Quirke letter sketches

Some of my rough sketches of ‘fop’ while approaching a design avenue.

After this exercise, I chose to further develop a thin, humanist slab-serif style. I was especially inspired by the way the top of the lowercase ‘f’ had a slightly exaggerated lean, which brought character to the overall type design.

Using my “fop” design as a guide, I spent the next several weeks designing my lowercase letters, working with about five letters at a time, sketching, evaluating, and creating vector art in Adobe Illustrator. I used the same technique to design the uppercase and special characters later on in the semester.

Sketching is an essential part of the design process. It’s important to explore with the freedom of pen and paper because it allows for a more gestural approach that could be refined on the computer. Rarely could one capture the same gestural feel using only the computer.

Vectorzing letters in Illustrator

In Adobe Illustrator, I had to make sure every letter matched a height of 1000 pixels to prepare the vectors for the next steps in FontLab.

After the vectors were fully developed, aligned, and scaled to match their height, the next step is to import my designs into type design software called FontLab. This program has the tools to adjust the letter spacing and also the space between two individual characters, called kerning. This is a time consuming and tedious process, which took about two weeks to accomplish.

Spacing and kerning is important. A font with even spacing and kerning enhances readability and allows the font design to shine.

Working in fontlab to make the letterforms into a font

Here’s a look at the kerning workflow in FontLab. There were many steps and lots of panels to work with, but the process was definitely worth it!

For the second half of my thesis project, I designed a variation of my regular style: Quirke Italic. Well-designed italics aren’t simply the letters slanted on an angle. Designing italics involves adding stylized details appropriately to the established characters so that they keep the aesthetics of the regular style, but have enough distinction to help them stand alone.

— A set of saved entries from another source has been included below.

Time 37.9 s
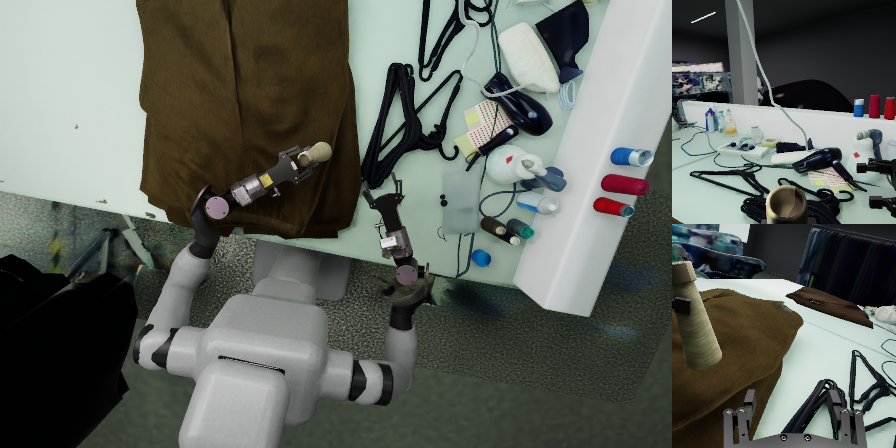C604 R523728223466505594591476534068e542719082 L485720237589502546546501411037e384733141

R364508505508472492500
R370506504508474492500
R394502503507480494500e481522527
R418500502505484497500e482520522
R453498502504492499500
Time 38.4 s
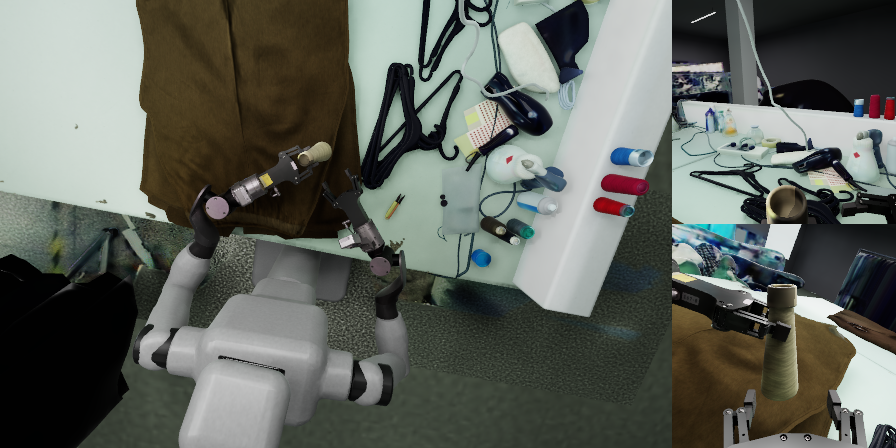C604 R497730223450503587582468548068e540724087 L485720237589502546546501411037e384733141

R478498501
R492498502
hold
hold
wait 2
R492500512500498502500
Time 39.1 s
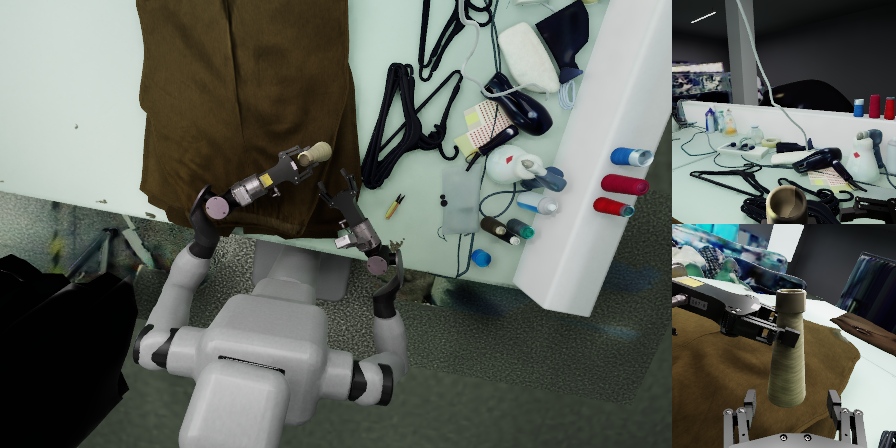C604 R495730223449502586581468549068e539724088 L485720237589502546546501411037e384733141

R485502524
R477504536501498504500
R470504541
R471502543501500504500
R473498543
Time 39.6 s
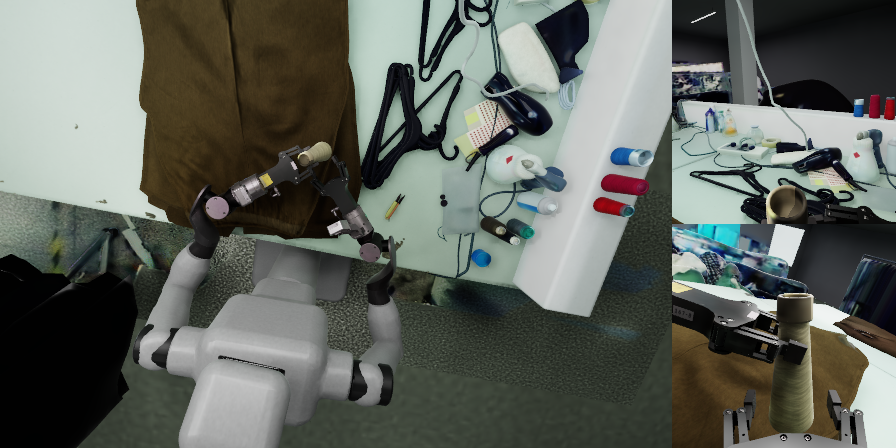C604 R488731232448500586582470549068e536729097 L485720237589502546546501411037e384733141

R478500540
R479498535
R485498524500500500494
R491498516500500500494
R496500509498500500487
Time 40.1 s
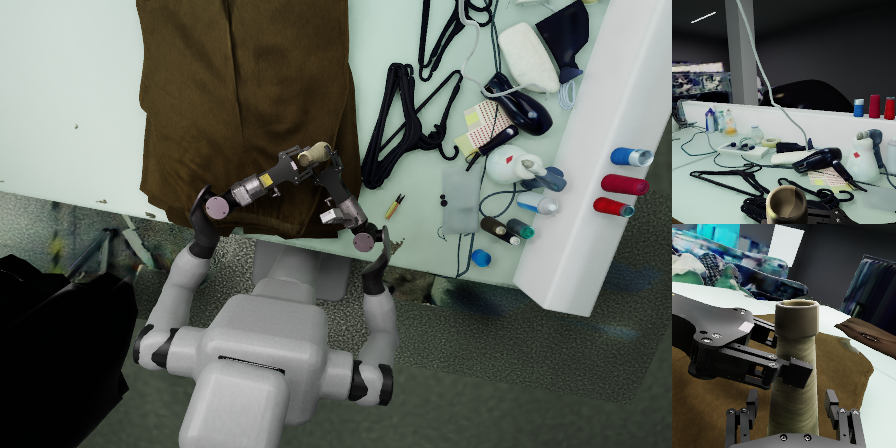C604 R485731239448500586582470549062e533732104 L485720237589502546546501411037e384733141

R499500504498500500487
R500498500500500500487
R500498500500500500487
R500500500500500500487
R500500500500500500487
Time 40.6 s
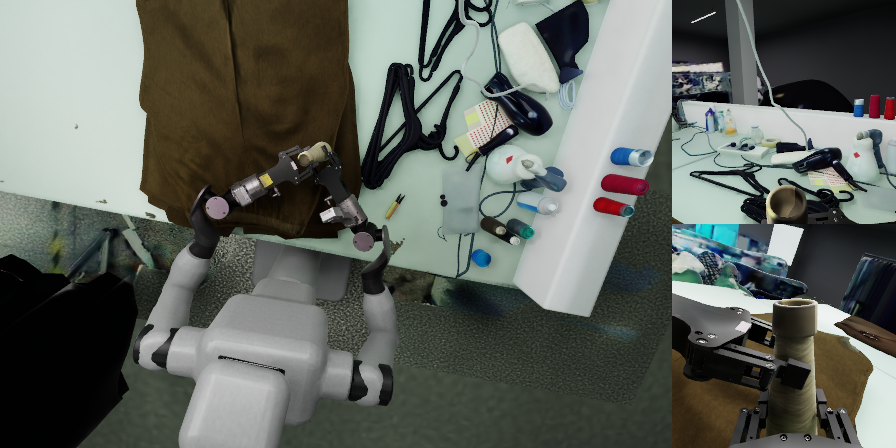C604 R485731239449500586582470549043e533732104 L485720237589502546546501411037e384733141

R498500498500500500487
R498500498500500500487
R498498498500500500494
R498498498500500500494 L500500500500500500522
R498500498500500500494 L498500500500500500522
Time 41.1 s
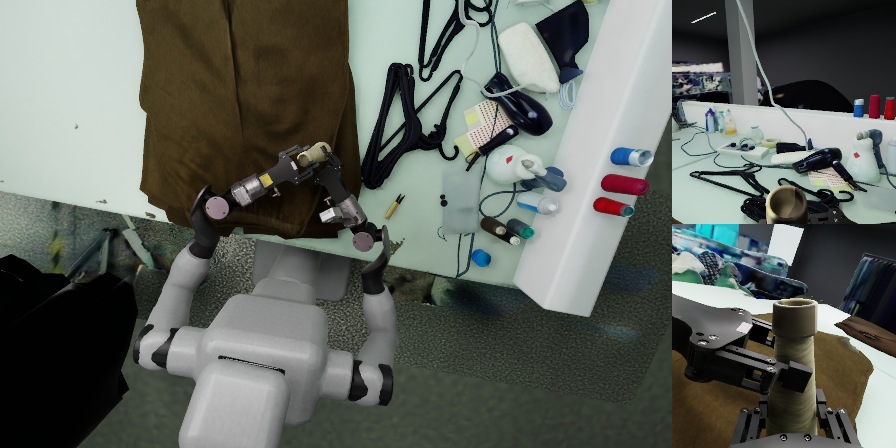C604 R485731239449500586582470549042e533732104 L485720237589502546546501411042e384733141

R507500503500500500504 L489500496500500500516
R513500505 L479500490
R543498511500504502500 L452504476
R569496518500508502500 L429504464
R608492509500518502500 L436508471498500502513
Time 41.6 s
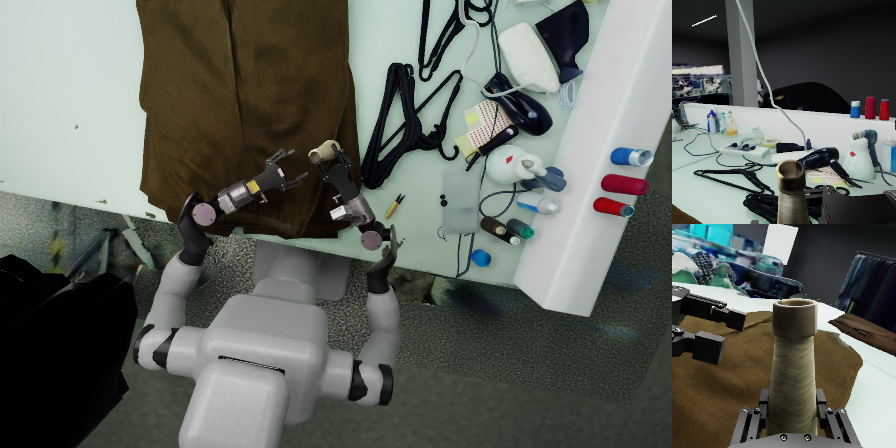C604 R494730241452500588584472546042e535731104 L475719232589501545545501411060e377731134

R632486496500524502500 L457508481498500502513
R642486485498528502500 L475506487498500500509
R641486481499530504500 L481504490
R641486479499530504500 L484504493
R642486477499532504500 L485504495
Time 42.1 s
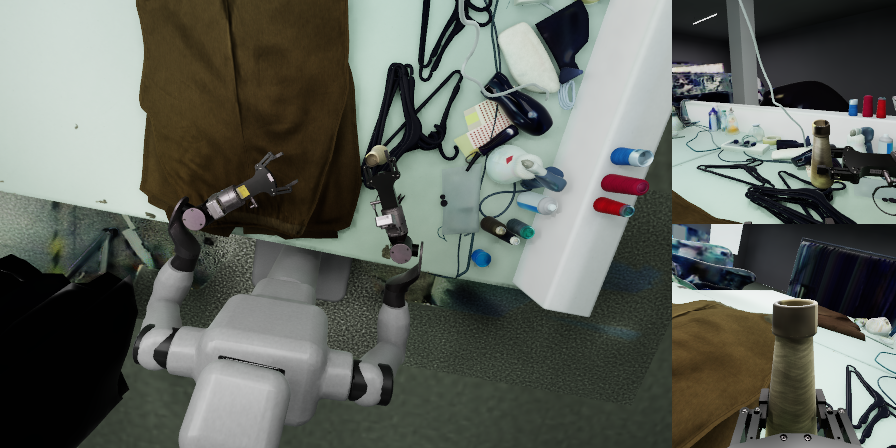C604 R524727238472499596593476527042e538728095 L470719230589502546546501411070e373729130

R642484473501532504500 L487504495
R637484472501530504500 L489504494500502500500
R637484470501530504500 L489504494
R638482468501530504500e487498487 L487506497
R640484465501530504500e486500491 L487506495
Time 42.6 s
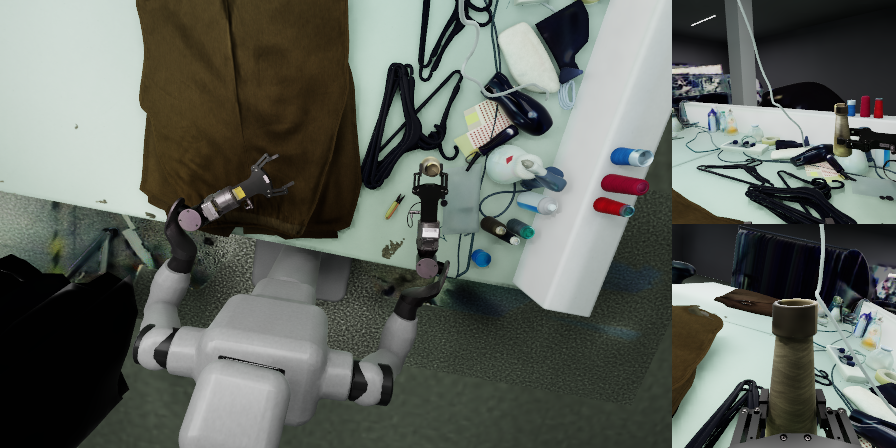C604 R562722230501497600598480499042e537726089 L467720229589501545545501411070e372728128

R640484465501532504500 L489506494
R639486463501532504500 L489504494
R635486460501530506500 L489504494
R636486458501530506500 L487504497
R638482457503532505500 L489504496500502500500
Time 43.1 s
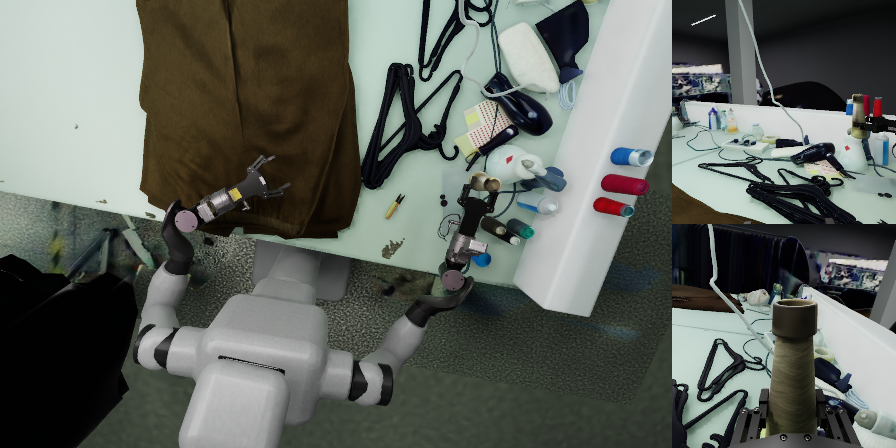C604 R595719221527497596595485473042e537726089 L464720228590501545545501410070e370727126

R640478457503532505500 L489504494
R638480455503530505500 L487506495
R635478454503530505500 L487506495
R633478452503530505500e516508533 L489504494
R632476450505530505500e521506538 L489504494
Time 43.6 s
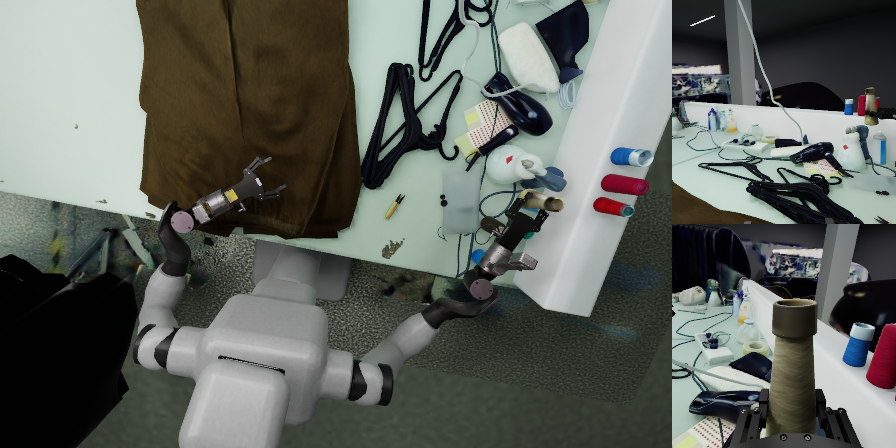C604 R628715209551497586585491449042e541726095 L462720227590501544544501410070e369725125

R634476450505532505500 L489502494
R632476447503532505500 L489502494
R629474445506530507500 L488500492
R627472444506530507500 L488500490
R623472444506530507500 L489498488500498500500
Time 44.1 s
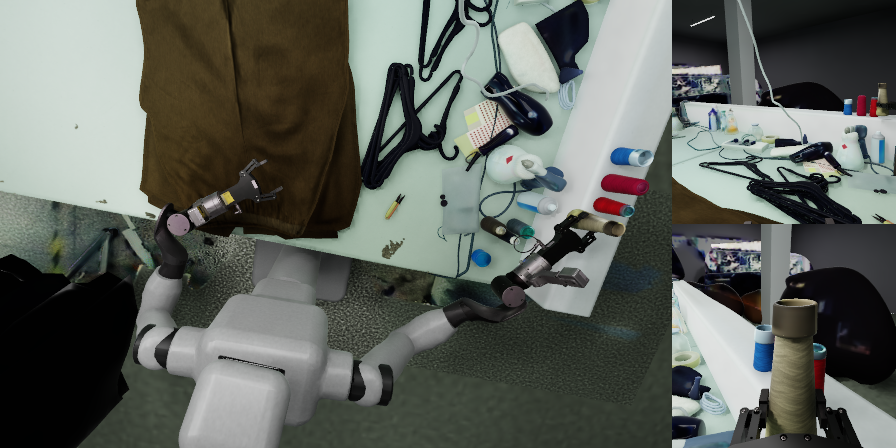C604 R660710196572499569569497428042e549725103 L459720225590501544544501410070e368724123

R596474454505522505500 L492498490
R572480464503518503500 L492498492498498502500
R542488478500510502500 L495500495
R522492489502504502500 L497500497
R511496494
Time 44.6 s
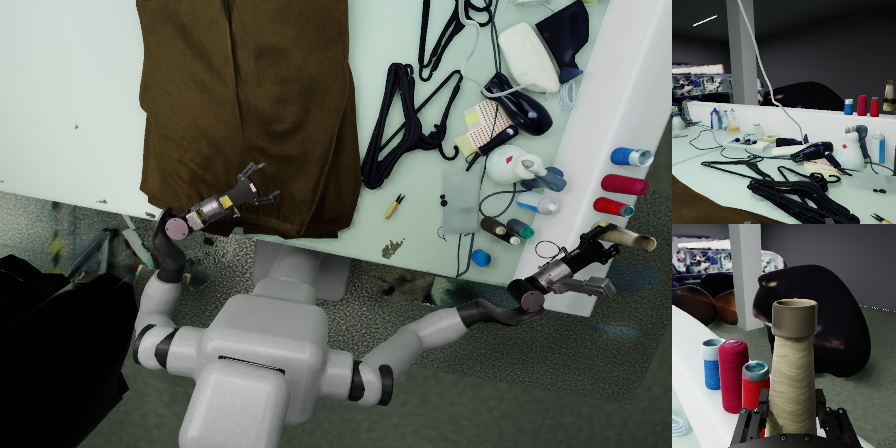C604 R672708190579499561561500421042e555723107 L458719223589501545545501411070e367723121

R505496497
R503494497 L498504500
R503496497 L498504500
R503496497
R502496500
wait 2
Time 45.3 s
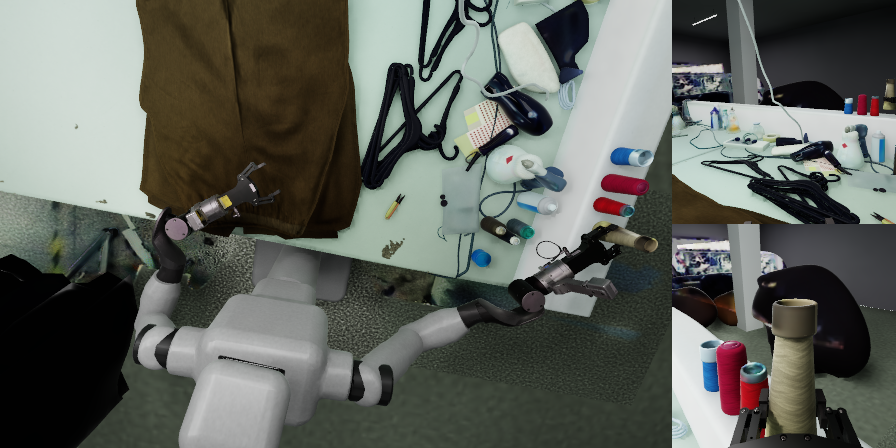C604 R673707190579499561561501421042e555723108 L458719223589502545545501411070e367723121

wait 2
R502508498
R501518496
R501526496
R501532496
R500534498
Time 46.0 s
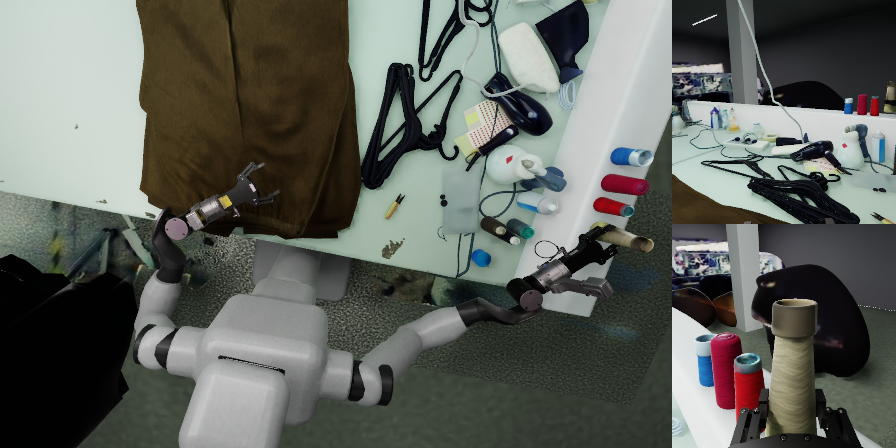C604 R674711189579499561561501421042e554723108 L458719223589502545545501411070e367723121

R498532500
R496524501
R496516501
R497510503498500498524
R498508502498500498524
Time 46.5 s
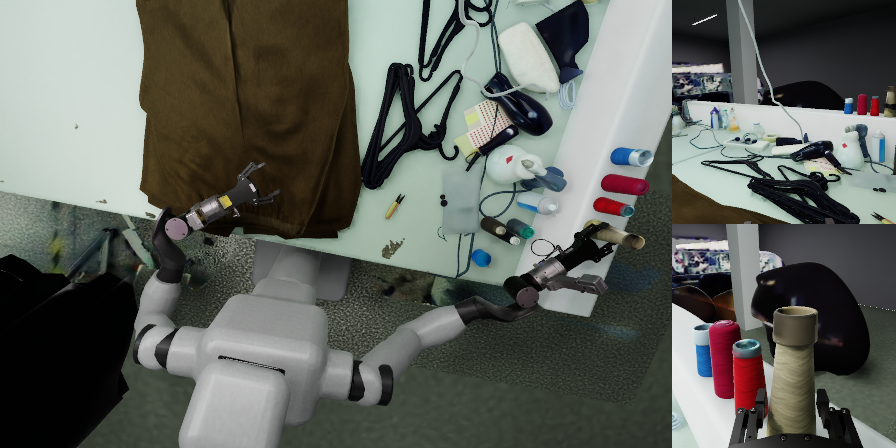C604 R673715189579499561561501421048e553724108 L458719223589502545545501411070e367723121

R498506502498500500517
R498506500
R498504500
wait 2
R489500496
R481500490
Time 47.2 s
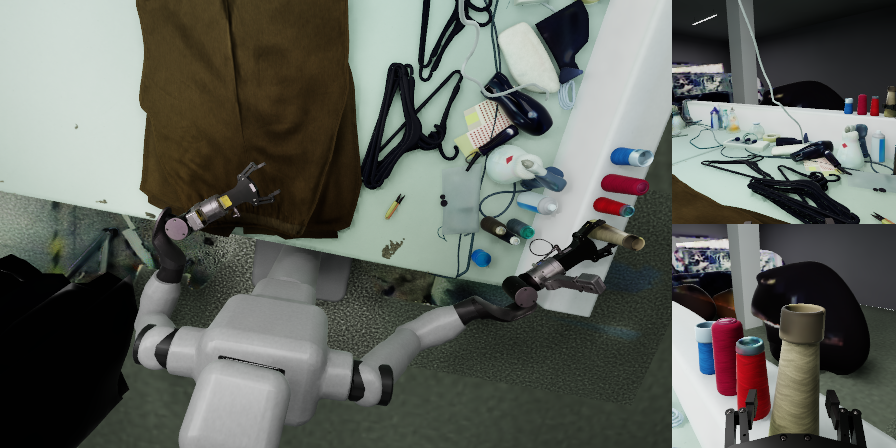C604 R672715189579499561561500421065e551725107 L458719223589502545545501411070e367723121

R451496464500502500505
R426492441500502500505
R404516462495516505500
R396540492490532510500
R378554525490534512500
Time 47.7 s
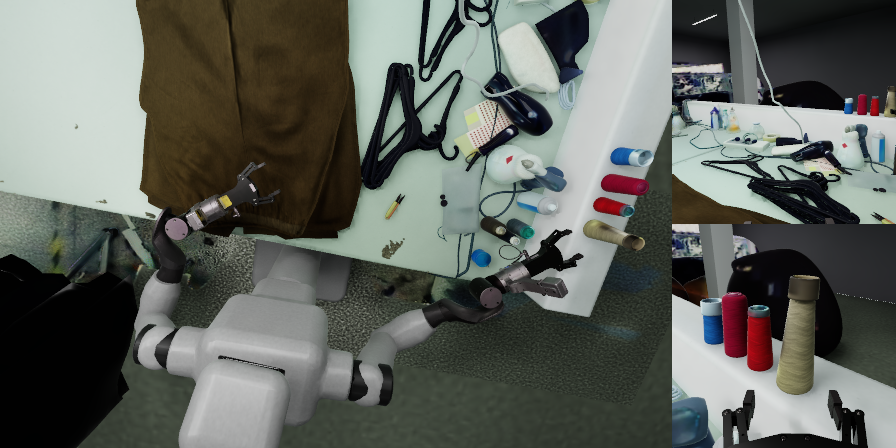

Another aspect to consider involves the width of the italic characters. Typically, italics are narrower than the regular style because they were originally developed for economy so that more words could fit on a line. To follow conventions, I made my italic characters slightly narrower than the regular style.

To complete Quirke Italic, I followed the same process I used to create the regular style, from “fop” sketches to letter spacing and kerning in FontLab. It’s interesting to compare the regular and italic style and see how the fonts work with each other. I believe that I’ve succeeded in creating the beginnings of a type family that I could
expand in the future.

Quirke and Quirke Italic styles

By completing this project, I learned the basics of type design and how to create a successful typeface. I’ve also created a strong portfolio piece that showcases what I love. This kind of work is definitely something I plan on pursuing in my future career.

I would like to extend a special thank you to my advisor, Professor Laura Franz and committee member Professor Michelle Bowers, who guided me and provided helpful feedback throughout this entire process. Their knowledge and resources helped me to succeed in creating this typeface and meeting my goals.